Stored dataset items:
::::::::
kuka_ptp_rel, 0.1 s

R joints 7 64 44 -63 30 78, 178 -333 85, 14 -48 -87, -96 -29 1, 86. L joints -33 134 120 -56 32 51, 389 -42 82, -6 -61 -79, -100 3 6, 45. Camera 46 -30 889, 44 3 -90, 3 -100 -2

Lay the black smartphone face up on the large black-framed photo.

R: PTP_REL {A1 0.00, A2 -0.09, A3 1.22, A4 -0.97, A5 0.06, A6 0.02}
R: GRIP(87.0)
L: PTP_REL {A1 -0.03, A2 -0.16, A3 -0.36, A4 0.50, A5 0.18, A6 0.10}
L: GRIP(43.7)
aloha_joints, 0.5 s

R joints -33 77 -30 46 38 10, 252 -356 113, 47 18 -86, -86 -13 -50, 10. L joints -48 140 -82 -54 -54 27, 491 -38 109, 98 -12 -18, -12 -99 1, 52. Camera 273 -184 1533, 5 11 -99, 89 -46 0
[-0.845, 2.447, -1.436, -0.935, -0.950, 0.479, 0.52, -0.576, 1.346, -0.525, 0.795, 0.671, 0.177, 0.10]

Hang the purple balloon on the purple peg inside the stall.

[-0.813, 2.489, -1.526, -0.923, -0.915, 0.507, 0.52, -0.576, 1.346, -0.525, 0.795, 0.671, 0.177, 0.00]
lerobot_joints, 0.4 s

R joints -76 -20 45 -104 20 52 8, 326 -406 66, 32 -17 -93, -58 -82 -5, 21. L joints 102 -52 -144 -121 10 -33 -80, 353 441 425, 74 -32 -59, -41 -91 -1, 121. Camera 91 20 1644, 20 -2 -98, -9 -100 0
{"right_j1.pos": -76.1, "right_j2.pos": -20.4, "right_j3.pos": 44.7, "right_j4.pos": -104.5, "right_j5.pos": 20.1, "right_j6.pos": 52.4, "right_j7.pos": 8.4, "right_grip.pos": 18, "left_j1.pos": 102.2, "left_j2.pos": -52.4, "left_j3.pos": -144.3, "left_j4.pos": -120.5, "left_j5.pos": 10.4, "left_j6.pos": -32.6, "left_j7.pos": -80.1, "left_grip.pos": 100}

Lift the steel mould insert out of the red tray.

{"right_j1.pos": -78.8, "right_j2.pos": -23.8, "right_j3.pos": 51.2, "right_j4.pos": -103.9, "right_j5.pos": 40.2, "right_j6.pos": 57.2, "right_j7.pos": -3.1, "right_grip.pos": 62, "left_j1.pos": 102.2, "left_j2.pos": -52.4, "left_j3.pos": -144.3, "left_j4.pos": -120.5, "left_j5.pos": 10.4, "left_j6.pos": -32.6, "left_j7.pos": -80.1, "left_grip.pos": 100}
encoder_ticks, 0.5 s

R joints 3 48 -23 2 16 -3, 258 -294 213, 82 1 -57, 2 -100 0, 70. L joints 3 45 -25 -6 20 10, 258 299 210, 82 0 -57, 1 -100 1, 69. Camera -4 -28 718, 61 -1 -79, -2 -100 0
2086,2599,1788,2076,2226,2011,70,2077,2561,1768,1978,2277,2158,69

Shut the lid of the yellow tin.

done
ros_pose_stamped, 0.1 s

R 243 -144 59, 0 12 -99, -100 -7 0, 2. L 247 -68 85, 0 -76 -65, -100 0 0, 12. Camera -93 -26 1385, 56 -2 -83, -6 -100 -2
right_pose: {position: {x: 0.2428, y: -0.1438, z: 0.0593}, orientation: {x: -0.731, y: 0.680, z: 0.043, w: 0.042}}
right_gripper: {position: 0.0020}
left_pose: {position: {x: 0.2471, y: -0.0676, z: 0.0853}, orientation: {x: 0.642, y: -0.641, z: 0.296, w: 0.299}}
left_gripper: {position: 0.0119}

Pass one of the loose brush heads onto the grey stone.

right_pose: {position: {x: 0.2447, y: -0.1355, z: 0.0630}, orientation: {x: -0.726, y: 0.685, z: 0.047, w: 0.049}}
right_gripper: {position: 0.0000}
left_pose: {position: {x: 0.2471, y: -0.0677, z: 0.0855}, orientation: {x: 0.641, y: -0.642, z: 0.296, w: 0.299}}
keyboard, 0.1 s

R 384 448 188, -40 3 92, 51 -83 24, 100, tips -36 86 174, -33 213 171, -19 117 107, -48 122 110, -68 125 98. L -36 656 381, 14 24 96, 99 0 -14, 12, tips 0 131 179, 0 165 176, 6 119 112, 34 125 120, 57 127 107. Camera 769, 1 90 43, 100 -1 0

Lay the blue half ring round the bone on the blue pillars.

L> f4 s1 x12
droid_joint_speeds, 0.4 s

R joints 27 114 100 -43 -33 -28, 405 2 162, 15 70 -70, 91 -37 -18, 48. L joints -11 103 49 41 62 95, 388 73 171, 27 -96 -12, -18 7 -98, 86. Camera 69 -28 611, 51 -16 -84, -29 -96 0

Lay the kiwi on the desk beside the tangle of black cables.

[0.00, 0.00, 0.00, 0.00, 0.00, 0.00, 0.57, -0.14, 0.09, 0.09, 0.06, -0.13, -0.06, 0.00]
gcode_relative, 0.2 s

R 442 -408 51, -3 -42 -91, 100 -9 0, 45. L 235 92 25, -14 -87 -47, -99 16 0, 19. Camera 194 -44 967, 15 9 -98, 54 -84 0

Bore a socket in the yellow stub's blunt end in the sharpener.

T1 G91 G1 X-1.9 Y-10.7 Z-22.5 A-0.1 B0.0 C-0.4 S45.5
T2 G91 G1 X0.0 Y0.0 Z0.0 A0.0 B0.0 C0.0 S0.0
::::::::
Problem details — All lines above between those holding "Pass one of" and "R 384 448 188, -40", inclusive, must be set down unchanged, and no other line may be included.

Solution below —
Pass one of the loose brush heads onto the grey stone.

right_pose: {position: {x: 0.2447, y: -0.1355, z: 0.0630}, orientation: {x: -0.726, y: 0.685, z: 0.047, w: 0.049}}
right_gripper: {position: 0.0000}
left_pose: {position: {x: 0.2471, y: -0.0677, z: 0.0855}, orientation: {x: 0.641, y: -0.642, z: 0.296, w: 0.299}}
keyboard, 0.1 s

R 384 448 188, -40 3 92, 51 -83 24, 100, tips -36 86 174, -33 213 171, -19 117 107, -48 122 110, -68 125 98. L -36 656 381, 14 24 96, 99 0 -14, 12, tips 0 131 179, 0 165 176, 6 119 112, 34 125 120, 57 127 107. Camera 769, 1 90 43, 100 -1 0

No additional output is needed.